Over time, while you continue the treatment recommended by the professional, you can also try the self-help approach to overcome your fears. Begin by visualizing yourself near a deep body of water, then calm yourself with the relaxation techniques you have been practicing. You may gradually confront the source of your phobia by looking at images of water then you may go near smaller bodies of water, and eventually the large sea.
Both thalassophobia and aquaphobia phobias center around water but the two phobias are not the same. A person with thalassophobia does not necessarily fear water, but the deep parts of the ocean.

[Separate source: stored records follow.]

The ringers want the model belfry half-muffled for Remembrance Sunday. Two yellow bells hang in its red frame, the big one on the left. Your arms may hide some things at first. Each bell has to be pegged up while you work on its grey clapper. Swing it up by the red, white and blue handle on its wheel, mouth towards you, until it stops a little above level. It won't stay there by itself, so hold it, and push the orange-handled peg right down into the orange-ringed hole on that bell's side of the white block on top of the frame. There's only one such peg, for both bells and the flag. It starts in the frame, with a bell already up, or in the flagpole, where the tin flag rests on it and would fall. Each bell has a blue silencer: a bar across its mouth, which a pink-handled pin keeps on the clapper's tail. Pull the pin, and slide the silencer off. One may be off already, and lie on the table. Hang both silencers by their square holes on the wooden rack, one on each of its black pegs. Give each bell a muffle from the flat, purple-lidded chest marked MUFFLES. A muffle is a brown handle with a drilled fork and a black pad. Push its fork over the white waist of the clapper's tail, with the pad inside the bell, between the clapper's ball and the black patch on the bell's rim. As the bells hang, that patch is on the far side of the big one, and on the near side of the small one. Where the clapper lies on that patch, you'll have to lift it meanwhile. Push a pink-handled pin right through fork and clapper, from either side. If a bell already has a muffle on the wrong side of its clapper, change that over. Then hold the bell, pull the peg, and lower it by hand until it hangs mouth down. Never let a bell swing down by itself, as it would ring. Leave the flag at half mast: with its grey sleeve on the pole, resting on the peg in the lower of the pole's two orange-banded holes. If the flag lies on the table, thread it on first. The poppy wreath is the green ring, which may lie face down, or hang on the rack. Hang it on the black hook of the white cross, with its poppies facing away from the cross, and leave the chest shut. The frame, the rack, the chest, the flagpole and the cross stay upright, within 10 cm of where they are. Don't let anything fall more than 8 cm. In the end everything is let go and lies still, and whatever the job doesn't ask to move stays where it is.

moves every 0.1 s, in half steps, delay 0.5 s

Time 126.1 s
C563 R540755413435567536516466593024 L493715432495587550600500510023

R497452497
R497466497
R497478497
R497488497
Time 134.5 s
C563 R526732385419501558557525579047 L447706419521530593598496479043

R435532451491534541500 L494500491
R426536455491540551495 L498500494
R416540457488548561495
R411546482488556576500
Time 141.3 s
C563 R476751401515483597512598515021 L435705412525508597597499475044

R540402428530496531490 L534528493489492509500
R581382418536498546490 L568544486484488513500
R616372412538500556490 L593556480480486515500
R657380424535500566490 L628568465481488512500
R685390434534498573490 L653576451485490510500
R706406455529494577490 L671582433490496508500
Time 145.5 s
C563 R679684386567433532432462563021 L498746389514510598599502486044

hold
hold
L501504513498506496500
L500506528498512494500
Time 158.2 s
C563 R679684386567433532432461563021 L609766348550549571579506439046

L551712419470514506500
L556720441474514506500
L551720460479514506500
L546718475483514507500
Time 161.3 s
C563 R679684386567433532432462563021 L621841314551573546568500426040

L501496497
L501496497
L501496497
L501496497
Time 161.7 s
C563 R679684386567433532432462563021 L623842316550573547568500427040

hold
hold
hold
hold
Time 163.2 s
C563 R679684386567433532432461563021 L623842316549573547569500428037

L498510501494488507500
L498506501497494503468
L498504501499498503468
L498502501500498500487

People with thalassophobia develop anxiety when around large seas and possibly sea creatures. A person with aquaphobia on the other hand fears water itself.
It does not matter if the water is deep or large or small, a person with aquaphobia is afraid of being in any body of water mostly because they fear drowning.
Thalassophobia may stem from genetics the same way it could develop through traumatic childhood events that a person may have experienced directly or witnessed. It could also be triggered by words of mouth and through news outlets but as with other phobias, it can be managed.
There are several types of therapy, including CBT and exposure therapy, that can be administered to help minimize the effect of thalassophobia. If you or someone you know exhibits some of the listed symptoms of the phobia, ensure you visit a professional.
Lastly, do not belittle the impact of some coping strategies such as practicing breathing exercises, being self-compassion, as they can help in managing your water anxieties.